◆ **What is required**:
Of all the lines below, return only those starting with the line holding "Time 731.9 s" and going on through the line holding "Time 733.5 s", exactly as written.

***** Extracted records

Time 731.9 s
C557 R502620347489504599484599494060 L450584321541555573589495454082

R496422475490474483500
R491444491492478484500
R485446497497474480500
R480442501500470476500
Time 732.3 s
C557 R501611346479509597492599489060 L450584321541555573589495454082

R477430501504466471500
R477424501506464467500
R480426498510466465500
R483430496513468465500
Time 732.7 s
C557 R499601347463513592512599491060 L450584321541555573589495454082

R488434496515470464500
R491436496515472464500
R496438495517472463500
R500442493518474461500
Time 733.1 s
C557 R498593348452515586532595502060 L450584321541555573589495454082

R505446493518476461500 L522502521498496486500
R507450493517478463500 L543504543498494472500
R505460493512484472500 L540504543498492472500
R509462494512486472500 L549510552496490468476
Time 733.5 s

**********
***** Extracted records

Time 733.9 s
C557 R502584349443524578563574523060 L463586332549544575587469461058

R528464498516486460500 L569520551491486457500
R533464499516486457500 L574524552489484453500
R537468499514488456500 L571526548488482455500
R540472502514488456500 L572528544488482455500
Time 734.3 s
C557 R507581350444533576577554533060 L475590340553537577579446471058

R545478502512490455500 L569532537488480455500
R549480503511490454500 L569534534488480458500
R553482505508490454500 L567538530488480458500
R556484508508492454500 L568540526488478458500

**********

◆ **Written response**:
Time 731.9 s
C557 R502620347489504599484599494060 L450584321541555573589495454082

R496422475490474483500
R491444491492478484500
R485446497497474480500
R480442501500470476500
Time 732.3 s
C557 R501611346479509597492599489060 L450584321541555573589495454082

R477430501504466471500
R477424501506464467500
R480426498510466465500
R483430496513468465500
Time 732.7 s
C557 R499601347463513592512599491060 L450584321541555573589495454082

R488434496515470464500
R491436496515472464500
R496438495517472463500
R500442493518474461500
Time 733.1 s
C557 R498593348452515586532595502060 L450584321541555573589495454082

R505446493518476461500 L522502521498496486500
R507450493517478463500 L543504543498494472500
R505460493512484472500 L540504543498492472500
R509462494512486472500 L549510552496490468476
Time 733.5 s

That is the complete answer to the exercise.